Contre la Grèce, vos filles ont fait très bonne impression, notamment Cristiane avec ses trois buts.
Formiga aussi a été exceptionnelle. Ça joue bien, on a vraiment une belle équipe. Le plus dur, ç'a été de positionner au mieux tous ces talents, de manière à optimiser leur rendement. A une époque, je me demandais un peu comment on allait pouvoir évoluer avec autant de joueuses à vocation offensive. C'est de la folie, mais les filles travaillent dur pour y arriver, et ça marche. De toute façon, c'est le boulot de l'entraîneur, trouver la clé pour que les meilleures joueuses puissent s'exprimer à l'intérieur du système. A moi de mettre en place le dispositif idéal. Parfois, ce n'est pas possible. Au début, ç'a été difficile, par exemple avec Marta et Cristiane, qui sont toutes les deux gauchères. Il leur arrivait de ne pas se comprendre, de se retrouver à la même place. Mais maintenant, ça s'est arrangé.

Que pensez-vous de la cohabitation entre toutes ces équipes dans un même hôtel ? C'est un Village Olympique en miniature…

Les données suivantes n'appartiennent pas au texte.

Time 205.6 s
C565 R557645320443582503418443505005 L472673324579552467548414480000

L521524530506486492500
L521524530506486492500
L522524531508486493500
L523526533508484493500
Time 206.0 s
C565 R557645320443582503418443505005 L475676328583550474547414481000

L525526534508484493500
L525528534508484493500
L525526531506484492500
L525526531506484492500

Je trouve ça très bien, sauf pour ce qui est des Américaines : elles ne parlent à personne. Tout le monde se parle, ou se dit au moins bonjour. Mais les Américaines, elles ne te regardent même pas. Je ne comprends pas pourquoi. Ce n'est pas ça l'esprit des JO. La philosophie des Jeux, comme de la FIFA, c'est le fair-play. Et je ne trouve pas ça fair-play quand on se croise dans un couloir et qu'on ne peut même pas échanger un "bonjour". D'ailleurs, même sur le terrain, j'ai trouvé que les Américaines n'étaient pas des filles très propres. Le match a été plutôt rugueux.

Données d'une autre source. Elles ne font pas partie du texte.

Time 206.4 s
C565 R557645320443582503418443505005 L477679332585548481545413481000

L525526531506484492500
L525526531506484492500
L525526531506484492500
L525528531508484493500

Vous parlez un très bon anglais…
J'ai été obligé d'y venir. En 1982, je me suis retrouvé aux Emirats Arabes Unis, ma première expérience à l'étranger. Et à un moment, il faut bien arriver à communiquer pour s'en sortir. Je me souviendrai toujours de ma première rencontre avec les responsables de la fédération jamaïcaine, en 1994. Ils avaient créé une fondation pour le football jamaïcain, dirigée par des banquiers et de nombreuses personnalités de premier plan. Tous avec des diplômes universitaires. Quand je leur ai eu expliqué mon projet, la première question a été : Comment pensez-vous pouvoir entraîner des joueurs qui parlent anglais avec votre niveau de langue ? J'ai répondu que mon savoir, je le transmettais avec les pieds, pas avec la langue. Aujourd'hui, celui qui m'avait posé cette question est devenu un très bon ami que je prends toujours plaisir à revoir.

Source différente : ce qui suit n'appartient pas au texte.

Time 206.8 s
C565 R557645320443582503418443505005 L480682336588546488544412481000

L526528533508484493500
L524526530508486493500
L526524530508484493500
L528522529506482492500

Qui sont vos favoris pour cette fin de Tournoi Olympique ?
Les Etats-Unis et l'Allemagne sont incontestablement parmi les mieux placés. Nous, on veut faire comme la Grèce à l'Euro, ou comme Once Caldas en Copa Libertadores, gagner là où personne ne nous attend. C'est notre objectif, et je pense qu'on a de raisonnables chances de l'atteindre.